REPUBLIKA.CO.ID, JAKARTA — Pembakaran Alquran dan Islamofobia di Swedia dan Eropa merupakan warisan sejak Perang Salib dahulu. Menurut dia, perang itu menjadi sangat membekas di ingatan masyarakat Eropa.
“Sehingga, sampai saat ini Muslim dinilai menjadi musuh mereka,” ujar sejarawan Islam, Tiar Anwar, kepada Republika.co.id Senin (31/8).
Dia mengatakan, kebencian pada Islam sebenarnya juga telah ditekankan turun temurun sejak perang tersebut. Bahkan, pemikiran itu telah tumbuh berkembang di komunitas masyarakat dan lembaga pembelajaran di sana. “Dan jika ada penyerangan terhadap umat Islam, narasi perang salib itu ya dilakukan juga terus menerus,’’ katanya.
Dia menegaskan, pembakaran Alquran di Swedia dan Islamofobia merupakan kaitan alami dari sejarah perang dua agama di masa lalu.
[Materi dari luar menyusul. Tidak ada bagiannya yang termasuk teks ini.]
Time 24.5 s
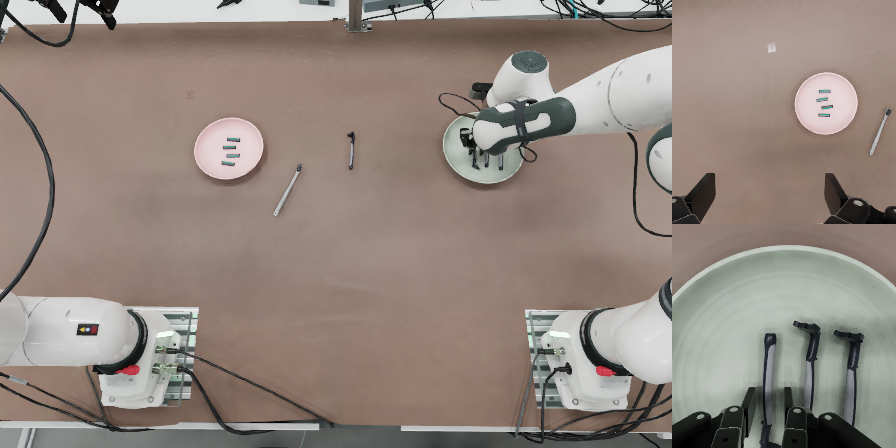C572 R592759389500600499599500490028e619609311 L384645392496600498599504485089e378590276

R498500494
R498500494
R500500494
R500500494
Umat Muslim yang kala itu menang, dinilainya menjadi pihak yang menjadi ancaman dan dendam bagi Eropa, bahkan hingga kini.
“Memori terhadap perang salib itu membuat mereka sangat benci terhadap umat Islam, karena yang mengalahkan mereka itu adalah Islam,” ucapnya.
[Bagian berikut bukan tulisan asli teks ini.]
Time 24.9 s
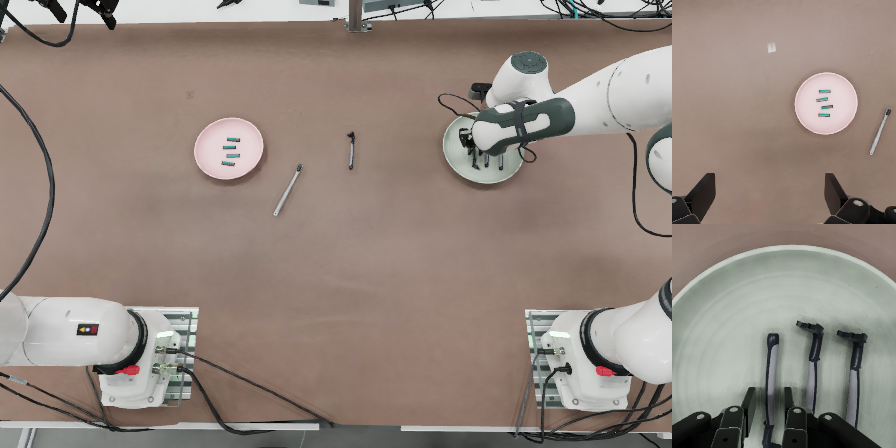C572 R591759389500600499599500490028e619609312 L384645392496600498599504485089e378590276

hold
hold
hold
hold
Islam, kata dia, dilihat masyarakat Eropa sedang mendapatkan kembali kejayaanya. Utamanya, setelah terpuruk pada masa kolonial dulu. “Contoh konkretnya adalah Indonesia sendiri, saat kolonial Indonesia terpuruk, tapi sekarang sudah lebih baik,’’ tuturnya.
Dia melanjutkan, Turki dan beberapa negara Timur Tengah saat ini juga dinilai menjadi ancaman oleh Eropa dan pihaknya. Pasalnya, kemajuan itu berbanding terbalik dengan negara-negara di Eropa yang saat ini mulai terpuruk.
Dia mengakui, pada saat masa kolonial, Eropa dan berbagai daerah memang memiliki kuasa di atas angin dibanding Muslim, karena mampu mengeksploitasi dan menjelajah jauh. Namun, hal itu ia sebut telah berubah. “Pamor peradaban Eropa seperti Italia, Portugal, Spanyol, Yunani dan lainnya sudah turun dan mundur saat ini,” ungkap dia.